In addition to supportive peer networks, participants described healthcare workers as helpful and essential for helping them navigate the programs, receive educational information, and accommodate their needs. As described by a 42-year-old man:

“I think they were the ones who kind of helped me grow, and grow, and grow, and grow. Because without their intervention and without their programs educating me, I wouldn’t be able to, being able to navigate myself throughout all these ordeals.”

Education allowed participants to feel more confident, as illustrated by one 42-year-old woman:

“Through the knowledge and information that, a program that they have through that organisation, it makes me feel more confident and comfortable being, having that discussion and being, having a conversation from one who perhaps wouldn’t know what to ask.”
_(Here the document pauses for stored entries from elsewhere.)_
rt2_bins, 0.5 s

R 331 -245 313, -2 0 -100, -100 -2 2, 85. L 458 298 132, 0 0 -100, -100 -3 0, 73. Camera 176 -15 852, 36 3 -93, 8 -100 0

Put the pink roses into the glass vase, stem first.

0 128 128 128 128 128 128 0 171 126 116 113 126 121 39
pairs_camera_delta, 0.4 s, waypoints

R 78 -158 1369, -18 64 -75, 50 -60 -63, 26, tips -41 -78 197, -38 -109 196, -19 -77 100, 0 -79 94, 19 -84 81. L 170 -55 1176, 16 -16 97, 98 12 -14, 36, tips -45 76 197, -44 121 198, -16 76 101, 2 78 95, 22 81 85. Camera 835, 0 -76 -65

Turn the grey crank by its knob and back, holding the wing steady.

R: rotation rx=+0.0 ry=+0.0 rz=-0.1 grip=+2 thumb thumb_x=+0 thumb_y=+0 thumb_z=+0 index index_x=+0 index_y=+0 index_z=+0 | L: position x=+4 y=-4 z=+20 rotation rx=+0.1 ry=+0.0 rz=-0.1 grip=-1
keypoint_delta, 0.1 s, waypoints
Barriers for health workers

Health care workers described several barriers to providing comprehensive care due to resource limitations, namely, the need for more time and additional staff members. Limited time with patients did not allow for patient-provider relationship building. As one 52-year-old physician highlighted:

“Like probably the big limitation is time and then – even this one patient, you know, I’ve seen her once, so I don’t know how much of a strong bond that is.”

Additionally, health workers indicated the burden of extending their regular work roles to accommodate the needs of patients. One 32-year-old physician indicated the need for additional staff and resources to engage in essential tasks to ensure patient engagement:

“but some of the things are easy to implement because they’re just things that you’d do in your care of the patients. Other things really require that you have staff that can reach out to patients, follow up with them, answer messages, which is more challenging too. Then you have to kind of be able to be spending money and other stuff, right? Like they have to be paying for the time with money.”
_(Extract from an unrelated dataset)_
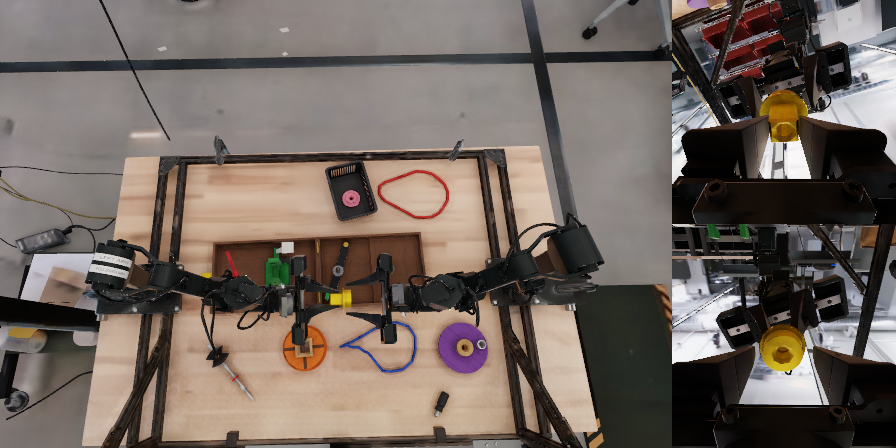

Inadequate staffing would lead to the stretching of roles to accommodate patient needs. As illustrated by one 53-year-old nurse:

“so, we used to have team meetings but we do not anymore as things got really hectic and our staffing numbers went down and so we were just basically functioning on a daily basis, day-to-day basis. So currently I am not involved in much in the clinical decision-making.”

Health workers also described the need for patients to be invested in their care to enable the success of the HIV Cascade of Care as expressed by one 50-year-old clinical nurse coordinator:

“Well you get a little cynical over time. And you know, interventions are one step in the process. The patient has to want to – you know, or when you're thinking of the three domains you talked about initially the patient has to collaborate or want to adhere to treatment. You can't – you know, you can get them to clinic and you can get them their meds, but you can't necessarily get them to take them all the time either.”
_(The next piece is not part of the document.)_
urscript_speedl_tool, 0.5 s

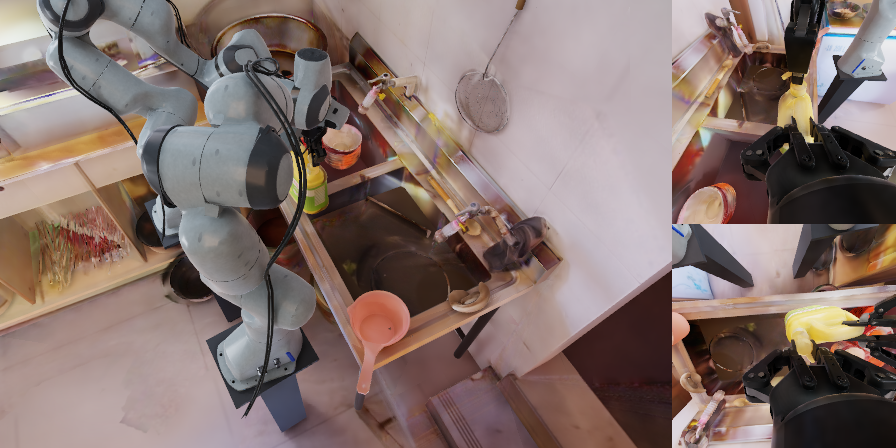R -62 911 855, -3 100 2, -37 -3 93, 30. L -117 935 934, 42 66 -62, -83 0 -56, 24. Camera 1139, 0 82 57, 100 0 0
Other primary barriers to care were related to access, namely the ability of patients to attend appointments and receive medication coverage in Ontario. Appointment attendance was impacted by several factors, including cell phone access, transportation, and mental health issues. Unfortunately, some patients were not accessible by phone during a time when virtual visits were the primary modality of care provided during the early part of the COVID-19 pandemic. One 53-year-old nurse described difficulties when trying to bring a patient to their appointment:

“A couple of weeks ago we had a patient who lives in the [name] area which is about an hour from here and he is very marginalized, and he did not show up for his appointment here. However, there was follow-up and apparently the taxi cab said that they picked him up and brought him to [name] and dropped him at the hospital, but he never showed up to his appointment. So, either the patient has mental health or something was happening that day that he didn’t recall. So, we actually need someone for those really marginalized patients to actually bring them into clinic.”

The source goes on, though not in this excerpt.